This was the cake of my childhood, there was almost always one in a tin in the pantry and we were given a slice at tea time.  The preparation was somewhat of a ritual.  The cake tin was always prepared the night before and all ingredients were left on a marble shelf in the pantry to come to room temperature.  The cake was made in a large brown Doulton bowl and the wooden mixing spoon was quite worn away on the one side from the frequent creaming and mixing.  The glace pineapple can be replaced with chopped candied citrus peel.  As an added piece of luxury the top of the cake can be studded with skinned whole almonds.

 You’ll need:

A greased and lined 18cm cake tin, 180g butter, grated rind of half an orange, 180g castor sugar. generous pinch sea salt, 360g self raising flour, 3 large eggs – beaten in a teacup, a little extra flour,  90g currants, 90g chopped sultanas, 90g finely chopped glacé pineapple, 100ml cold milk, 1 teaspoon vanilla extract or orange flower water.

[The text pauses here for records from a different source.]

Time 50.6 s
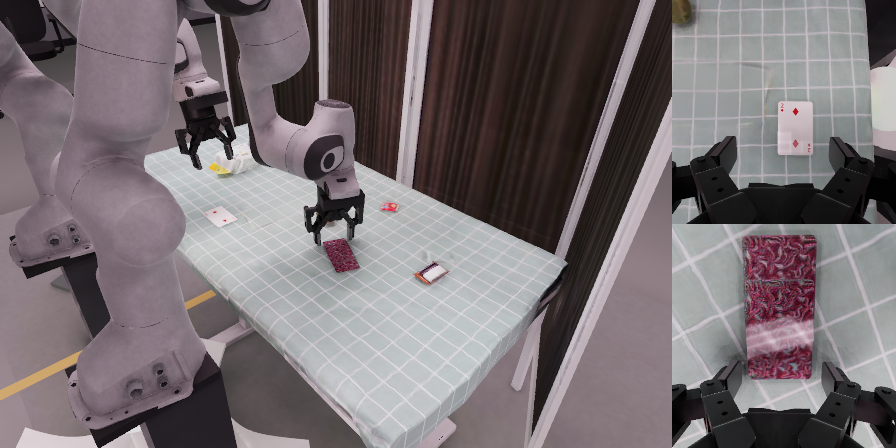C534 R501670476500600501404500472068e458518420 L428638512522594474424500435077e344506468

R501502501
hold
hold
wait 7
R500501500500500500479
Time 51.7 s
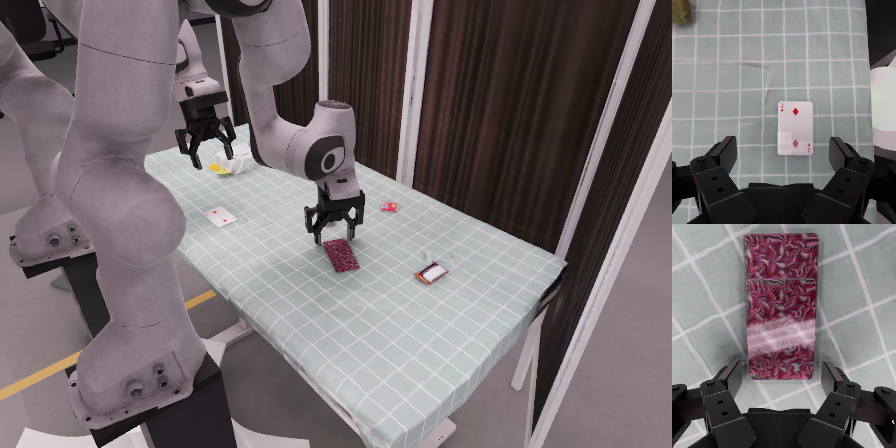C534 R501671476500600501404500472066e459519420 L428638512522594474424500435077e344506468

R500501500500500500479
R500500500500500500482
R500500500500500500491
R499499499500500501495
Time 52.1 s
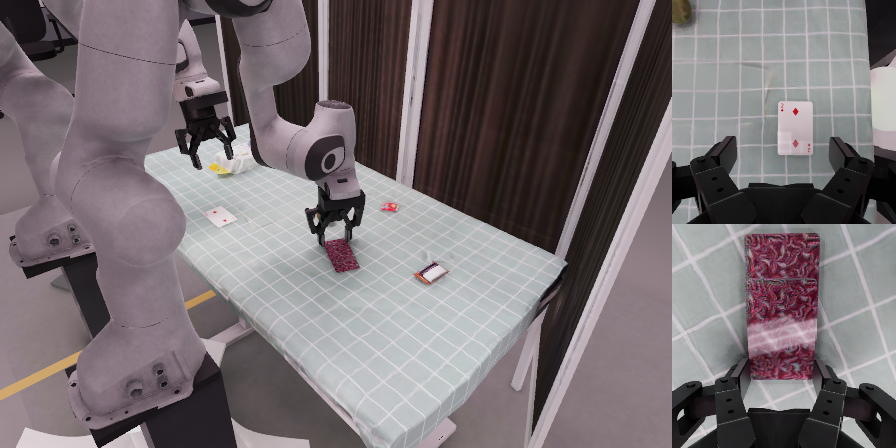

Prepare the cake tin by greasing well and lining with a double layer of greaseproof paper.  Preset the oven to 180C.  Beat the butter to cream it, add the orange rind and slowly add the sugar until the mixture is light and fluffy.  Sift together twice the flour and salt.  Beat the eggs in a teacup to break them up.  Add the egg mixture, one third at a time with a generous spoonful of the flour mixture to prevent curdling.  Fold in the remaining flour.

[Up to this stage, this can be done in a food processor.]  Toss the fruit in a little extra flour and fold into the mixture with enough milk to moisten. Finally fold in the flavouring extract.  Bake for about 90 minutes and up to a further 30 minutes or until a skewer inserted into it comes away clean.

When done, allow the cake to cool on the tin for a short while and then turn it out onto a cake rack and allow to cool completely.  The cake was then usually wrapped in muslin cloth which had been moistened with  a sprinkle of brandy which my father used to buy as par of his quota from KWV.